En una recopilación de ensayos, entrevistas y artículos titulado Stranger than fiction, Chuck Palahniuk dedicó páginas y páginas a la recepción que tuvo El club de la lucha, tanto la novela como la película. En presentaciones y clubs de lectura, había algunos asistentes que se le acercaban para hacerle confidencias. "Los lectores me explicaban", escribe Palahniuk, "cómo se sonaban encima de las hamburguesas cuando trasteaban de cocineros en restaurantes de comida rápida". En el mismo capítulo, el escritor añadía: "Este verano un joven me llevó a un rincón de una librería y me dijo que le había encantado lo que yo había escrito en El club de la lucha sobre los camareros que hacen marranadas con la comida. Me pidió que le firmara un ejemplar y me dijo que él trabajaba en un restaurante de cinco estrellas donde hacen guarradas todo el tiempo con los pedidos de los famosos.

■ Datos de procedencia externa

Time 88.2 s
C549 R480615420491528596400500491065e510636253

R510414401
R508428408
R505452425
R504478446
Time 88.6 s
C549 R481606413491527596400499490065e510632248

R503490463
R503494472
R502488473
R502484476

—Margaret Thatcher —dijo— se ha comido mi semen. —Levantó la palma con todos los dedos extendidos y añadió—: Como mínimo, unas 5 veces".

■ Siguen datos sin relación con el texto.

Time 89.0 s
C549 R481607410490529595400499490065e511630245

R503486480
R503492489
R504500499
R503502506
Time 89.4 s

Hacer tragarse semen sin su consentimiento a una mujer de derechas por el hecho de ser de derechas: terrorismo gastronómico con misoginia de clase.

No es alarmismo: es autodefensa en mesa

La semana pasada, diferentes medios publicaban la noticia que en Japón empezaban a estar las primeras detenciones de ciudadanos acusados de perpetrar "terrorismo de sushi". Como la infame escena de El club de la lucha, la barbarie tenía lugar dentro de un restaurante. Esta vez, sin embargo, los terroristas lo eran de cocina para afuera, y más allá: algunos clientes se estaban grabando en locales de cinta giratoria, y acto seguido publicándolo en redes, mientras lamían botellas de salsa de soja y sobaban piezas de sushi después de ensalivarse los dedos, para dejarlas continuar su camino encima de la cinta. Los detenidos tienen 21, 19 y 15, es decir: ninguno de ellos acumula más años de los que tienen productos como Mallrats o El club de la lucha. Quizás ni saben de su existencia. El terrorismo gastronómico ha entrado en fase nihilista y ya no necesita ninguna cobertura ideológica ni cruzada concreta para manifestarse, incluso, ante los ojos de cualquiera que haga scroll. No es alarmismo: es autodefensa en mesa. "Millones de espectadores pagaron por ver como destruían el Empire State a Independence Day y ahora el Departamento de Defensa de los Estados Unidos ha fichado a los mejores creativos de Hollywood para prever posibles situaciones de terrorismo", escribía Palahniuk en Stranger than fiction.

"Queremos conocer todas las formas en que podemos ser atacados. Para poder estar preparados".